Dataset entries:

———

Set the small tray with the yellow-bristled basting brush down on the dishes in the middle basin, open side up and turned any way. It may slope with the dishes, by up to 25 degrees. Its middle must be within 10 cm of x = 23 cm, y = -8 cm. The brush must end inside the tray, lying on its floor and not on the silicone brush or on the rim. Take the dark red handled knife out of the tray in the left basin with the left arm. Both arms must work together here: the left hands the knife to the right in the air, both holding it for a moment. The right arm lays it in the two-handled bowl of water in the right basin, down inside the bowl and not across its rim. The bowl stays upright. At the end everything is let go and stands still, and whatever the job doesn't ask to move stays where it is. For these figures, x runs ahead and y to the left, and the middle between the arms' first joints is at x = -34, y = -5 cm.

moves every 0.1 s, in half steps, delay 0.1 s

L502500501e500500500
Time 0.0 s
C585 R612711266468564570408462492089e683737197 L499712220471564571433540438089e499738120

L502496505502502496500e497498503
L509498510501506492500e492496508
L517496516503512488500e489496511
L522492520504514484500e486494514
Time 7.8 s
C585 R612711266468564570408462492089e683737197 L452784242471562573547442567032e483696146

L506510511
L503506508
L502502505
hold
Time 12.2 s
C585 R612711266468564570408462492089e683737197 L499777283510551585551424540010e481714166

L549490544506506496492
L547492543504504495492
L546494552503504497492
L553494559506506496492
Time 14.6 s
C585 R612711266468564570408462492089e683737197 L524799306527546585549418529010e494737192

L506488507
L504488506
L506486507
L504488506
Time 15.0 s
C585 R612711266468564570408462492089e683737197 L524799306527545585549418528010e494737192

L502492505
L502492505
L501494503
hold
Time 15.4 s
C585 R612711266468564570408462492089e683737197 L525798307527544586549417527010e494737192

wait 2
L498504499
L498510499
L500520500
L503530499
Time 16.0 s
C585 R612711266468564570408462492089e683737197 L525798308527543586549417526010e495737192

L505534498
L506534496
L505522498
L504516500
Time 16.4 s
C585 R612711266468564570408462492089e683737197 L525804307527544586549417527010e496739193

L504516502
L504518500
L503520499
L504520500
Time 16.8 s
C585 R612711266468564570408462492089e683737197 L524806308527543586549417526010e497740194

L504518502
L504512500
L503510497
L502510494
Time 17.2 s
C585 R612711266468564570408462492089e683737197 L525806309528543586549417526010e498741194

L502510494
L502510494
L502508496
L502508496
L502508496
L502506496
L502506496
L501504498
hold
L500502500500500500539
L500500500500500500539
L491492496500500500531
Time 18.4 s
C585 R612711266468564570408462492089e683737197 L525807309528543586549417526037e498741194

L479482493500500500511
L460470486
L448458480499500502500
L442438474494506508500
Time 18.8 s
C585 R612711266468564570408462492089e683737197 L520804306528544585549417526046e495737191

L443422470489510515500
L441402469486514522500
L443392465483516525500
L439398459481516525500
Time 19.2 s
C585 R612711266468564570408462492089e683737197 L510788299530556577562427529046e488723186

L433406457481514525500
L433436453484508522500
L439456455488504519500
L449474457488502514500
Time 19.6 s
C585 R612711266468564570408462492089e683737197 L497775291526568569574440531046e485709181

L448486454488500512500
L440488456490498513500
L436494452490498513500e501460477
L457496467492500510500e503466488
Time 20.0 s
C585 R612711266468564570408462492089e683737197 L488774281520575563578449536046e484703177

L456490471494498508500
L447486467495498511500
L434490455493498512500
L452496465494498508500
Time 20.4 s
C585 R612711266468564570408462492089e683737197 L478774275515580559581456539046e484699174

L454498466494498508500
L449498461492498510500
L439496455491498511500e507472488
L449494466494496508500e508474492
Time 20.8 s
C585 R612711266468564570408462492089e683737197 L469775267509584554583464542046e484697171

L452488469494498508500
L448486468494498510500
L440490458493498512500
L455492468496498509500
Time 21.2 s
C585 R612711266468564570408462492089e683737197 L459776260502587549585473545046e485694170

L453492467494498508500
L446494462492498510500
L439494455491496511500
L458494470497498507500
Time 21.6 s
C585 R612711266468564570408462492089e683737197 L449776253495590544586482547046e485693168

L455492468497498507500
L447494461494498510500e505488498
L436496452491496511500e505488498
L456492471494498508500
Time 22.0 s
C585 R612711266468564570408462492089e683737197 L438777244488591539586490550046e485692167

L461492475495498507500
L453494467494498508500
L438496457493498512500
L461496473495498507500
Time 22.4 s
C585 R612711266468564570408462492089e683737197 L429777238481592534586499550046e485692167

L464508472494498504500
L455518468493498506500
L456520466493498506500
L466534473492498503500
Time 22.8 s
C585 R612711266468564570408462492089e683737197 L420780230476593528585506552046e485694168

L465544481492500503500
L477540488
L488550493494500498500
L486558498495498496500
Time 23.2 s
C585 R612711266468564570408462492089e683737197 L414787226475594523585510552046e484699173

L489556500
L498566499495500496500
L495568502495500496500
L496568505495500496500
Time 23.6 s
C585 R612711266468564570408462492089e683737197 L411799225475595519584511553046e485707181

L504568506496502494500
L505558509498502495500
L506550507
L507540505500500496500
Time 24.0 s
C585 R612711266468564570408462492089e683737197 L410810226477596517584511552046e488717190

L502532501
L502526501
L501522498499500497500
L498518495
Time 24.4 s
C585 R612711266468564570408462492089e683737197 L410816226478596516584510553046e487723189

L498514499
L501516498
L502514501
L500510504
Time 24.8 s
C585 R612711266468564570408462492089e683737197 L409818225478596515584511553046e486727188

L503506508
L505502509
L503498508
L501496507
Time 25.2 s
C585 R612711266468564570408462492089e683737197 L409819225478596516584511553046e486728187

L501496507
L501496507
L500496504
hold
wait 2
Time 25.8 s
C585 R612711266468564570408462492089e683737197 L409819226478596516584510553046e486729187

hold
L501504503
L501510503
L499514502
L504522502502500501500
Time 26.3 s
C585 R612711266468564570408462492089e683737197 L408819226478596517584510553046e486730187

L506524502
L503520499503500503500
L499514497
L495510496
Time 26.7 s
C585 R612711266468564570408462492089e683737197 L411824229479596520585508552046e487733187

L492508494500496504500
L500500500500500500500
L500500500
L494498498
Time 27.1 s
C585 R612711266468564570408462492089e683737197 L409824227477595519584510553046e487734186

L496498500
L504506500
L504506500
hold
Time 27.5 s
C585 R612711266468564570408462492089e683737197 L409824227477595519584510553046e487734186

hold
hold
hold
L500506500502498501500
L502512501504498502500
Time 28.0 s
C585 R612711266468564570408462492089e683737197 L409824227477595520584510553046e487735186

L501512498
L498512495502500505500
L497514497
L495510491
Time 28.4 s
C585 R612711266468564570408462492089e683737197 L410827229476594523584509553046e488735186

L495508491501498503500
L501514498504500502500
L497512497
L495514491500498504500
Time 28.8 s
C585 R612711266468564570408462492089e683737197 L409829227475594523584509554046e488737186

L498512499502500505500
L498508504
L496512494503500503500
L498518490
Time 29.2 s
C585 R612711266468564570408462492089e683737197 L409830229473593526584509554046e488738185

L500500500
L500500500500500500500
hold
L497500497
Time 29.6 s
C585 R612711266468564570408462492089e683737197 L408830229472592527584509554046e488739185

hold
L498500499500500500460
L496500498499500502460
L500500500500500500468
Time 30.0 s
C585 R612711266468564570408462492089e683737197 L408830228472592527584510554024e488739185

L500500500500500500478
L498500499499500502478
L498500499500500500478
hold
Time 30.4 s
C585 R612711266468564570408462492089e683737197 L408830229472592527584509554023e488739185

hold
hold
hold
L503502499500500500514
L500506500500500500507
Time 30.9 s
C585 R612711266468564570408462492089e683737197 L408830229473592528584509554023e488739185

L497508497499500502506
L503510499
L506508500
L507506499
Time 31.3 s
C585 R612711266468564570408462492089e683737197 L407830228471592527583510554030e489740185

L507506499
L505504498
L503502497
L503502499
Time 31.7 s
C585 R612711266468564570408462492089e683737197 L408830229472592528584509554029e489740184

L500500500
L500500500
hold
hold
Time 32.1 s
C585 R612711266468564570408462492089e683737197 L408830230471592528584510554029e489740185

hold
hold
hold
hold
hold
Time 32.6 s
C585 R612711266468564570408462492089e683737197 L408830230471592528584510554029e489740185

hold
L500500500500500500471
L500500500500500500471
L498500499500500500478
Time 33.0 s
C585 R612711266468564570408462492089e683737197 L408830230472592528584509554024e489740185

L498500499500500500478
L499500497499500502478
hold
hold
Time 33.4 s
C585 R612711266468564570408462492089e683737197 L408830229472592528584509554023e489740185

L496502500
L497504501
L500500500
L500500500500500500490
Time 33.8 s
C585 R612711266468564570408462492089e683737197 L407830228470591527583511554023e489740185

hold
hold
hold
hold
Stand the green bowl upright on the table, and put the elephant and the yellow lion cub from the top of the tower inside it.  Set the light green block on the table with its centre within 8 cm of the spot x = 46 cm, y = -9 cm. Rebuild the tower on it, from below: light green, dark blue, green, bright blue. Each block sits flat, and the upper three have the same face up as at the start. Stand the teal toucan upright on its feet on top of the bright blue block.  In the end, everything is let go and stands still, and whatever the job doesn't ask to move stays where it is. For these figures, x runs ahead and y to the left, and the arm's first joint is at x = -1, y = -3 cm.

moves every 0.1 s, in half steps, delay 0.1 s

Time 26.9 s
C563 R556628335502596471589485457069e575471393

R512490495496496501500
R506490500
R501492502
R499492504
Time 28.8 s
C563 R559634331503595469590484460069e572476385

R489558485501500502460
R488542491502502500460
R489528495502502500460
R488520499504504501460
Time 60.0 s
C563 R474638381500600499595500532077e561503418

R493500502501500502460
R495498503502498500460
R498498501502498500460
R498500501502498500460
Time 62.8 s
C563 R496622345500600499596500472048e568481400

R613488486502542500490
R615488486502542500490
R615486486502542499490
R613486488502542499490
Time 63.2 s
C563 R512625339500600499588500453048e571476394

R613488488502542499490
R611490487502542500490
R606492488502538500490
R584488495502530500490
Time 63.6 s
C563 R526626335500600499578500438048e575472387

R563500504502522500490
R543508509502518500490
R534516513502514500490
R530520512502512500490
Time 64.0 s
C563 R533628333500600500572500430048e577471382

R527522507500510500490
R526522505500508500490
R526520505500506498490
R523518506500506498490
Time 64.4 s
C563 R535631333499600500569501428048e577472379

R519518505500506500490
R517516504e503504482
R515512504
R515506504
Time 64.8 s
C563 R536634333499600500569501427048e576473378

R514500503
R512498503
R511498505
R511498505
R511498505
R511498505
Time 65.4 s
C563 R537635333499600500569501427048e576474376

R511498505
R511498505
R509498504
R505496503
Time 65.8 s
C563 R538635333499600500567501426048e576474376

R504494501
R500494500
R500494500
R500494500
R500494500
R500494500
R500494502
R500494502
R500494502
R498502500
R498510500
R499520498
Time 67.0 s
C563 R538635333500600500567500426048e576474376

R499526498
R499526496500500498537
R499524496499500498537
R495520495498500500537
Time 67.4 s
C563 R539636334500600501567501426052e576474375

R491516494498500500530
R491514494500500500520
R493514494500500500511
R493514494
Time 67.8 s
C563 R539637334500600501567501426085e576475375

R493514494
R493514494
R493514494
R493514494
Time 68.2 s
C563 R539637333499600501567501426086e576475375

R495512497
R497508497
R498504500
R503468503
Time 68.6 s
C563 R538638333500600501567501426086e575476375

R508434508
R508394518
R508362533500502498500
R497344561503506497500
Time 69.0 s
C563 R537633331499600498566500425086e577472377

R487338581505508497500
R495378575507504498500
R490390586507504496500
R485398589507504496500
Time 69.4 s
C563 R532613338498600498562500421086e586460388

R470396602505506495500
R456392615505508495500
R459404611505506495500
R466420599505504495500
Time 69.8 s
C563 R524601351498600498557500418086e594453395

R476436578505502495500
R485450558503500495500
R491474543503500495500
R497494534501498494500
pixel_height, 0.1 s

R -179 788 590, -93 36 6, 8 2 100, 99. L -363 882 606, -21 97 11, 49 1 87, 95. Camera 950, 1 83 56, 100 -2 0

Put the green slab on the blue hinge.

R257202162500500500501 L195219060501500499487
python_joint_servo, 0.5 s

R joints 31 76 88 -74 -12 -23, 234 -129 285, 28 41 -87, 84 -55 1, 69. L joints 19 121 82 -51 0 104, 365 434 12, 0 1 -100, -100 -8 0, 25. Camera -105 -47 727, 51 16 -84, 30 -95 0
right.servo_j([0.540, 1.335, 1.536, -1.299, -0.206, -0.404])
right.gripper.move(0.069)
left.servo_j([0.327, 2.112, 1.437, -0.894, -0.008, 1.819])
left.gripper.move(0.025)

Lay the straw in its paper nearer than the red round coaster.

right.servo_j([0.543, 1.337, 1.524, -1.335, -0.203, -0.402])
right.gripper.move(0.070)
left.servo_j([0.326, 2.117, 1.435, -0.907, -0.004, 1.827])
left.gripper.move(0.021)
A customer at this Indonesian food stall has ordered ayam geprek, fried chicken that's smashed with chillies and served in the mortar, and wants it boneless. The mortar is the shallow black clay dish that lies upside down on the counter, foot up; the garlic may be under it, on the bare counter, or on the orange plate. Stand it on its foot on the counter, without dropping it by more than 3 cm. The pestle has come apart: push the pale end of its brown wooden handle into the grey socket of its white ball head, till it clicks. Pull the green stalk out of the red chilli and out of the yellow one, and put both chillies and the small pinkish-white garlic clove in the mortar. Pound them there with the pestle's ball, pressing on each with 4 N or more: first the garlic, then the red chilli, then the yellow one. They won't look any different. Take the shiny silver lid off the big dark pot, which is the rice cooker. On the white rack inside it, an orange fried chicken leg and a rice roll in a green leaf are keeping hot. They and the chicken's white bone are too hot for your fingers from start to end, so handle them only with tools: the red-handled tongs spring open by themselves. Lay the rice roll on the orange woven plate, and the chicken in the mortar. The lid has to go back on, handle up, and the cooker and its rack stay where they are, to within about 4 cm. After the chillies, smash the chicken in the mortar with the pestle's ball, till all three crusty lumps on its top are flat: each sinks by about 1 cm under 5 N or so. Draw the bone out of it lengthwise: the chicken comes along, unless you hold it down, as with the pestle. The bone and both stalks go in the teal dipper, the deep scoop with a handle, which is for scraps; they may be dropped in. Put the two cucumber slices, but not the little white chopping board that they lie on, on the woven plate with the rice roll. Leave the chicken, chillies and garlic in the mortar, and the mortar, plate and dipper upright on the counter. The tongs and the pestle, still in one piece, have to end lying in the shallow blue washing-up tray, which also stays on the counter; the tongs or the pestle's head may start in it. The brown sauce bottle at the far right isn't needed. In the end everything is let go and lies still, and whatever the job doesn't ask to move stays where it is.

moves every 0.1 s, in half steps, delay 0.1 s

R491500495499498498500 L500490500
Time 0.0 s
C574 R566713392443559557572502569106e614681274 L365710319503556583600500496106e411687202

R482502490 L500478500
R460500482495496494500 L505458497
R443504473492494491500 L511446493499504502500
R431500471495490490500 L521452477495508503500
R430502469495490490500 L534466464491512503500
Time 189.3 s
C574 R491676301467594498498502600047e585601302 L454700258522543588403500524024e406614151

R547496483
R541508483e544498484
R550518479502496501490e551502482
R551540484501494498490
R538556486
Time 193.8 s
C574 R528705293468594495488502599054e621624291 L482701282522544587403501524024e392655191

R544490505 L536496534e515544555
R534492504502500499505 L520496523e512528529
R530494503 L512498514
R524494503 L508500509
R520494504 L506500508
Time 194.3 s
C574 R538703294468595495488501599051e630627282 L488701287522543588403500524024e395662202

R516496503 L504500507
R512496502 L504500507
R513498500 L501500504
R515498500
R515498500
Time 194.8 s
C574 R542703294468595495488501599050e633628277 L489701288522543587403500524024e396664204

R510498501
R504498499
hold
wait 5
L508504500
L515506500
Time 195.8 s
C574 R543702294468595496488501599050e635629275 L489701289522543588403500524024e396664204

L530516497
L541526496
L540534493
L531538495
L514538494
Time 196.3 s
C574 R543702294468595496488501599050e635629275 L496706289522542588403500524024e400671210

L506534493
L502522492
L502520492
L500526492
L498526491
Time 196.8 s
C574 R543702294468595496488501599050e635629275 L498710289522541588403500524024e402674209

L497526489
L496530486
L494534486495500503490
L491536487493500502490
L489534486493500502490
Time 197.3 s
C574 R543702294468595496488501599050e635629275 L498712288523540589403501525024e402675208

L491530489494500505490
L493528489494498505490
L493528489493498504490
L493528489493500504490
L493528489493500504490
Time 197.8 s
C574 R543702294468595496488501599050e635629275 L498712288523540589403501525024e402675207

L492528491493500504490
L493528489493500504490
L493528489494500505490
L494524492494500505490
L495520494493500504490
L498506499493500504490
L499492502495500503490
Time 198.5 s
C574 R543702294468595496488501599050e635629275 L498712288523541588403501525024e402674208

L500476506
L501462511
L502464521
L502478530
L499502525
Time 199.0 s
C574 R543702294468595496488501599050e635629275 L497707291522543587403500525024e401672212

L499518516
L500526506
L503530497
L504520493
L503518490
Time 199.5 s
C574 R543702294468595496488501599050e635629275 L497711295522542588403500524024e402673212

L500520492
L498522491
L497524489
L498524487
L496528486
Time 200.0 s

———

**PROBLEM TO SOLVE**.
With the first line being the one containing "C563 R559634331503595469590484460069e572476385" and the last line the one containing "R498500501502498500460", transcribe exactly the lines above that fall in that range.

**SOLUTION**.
C563 R559634331503595469590484460069e572476385

R489558485501500502460
R488542491502502500460
R489528495502502500460
R488520499504504501460
Time 60.0 s
C563 R474638381500600499595500532077e561503418

R493500502501500502460
R495498503502498500460
R498498501502498500460
R498500501502498500460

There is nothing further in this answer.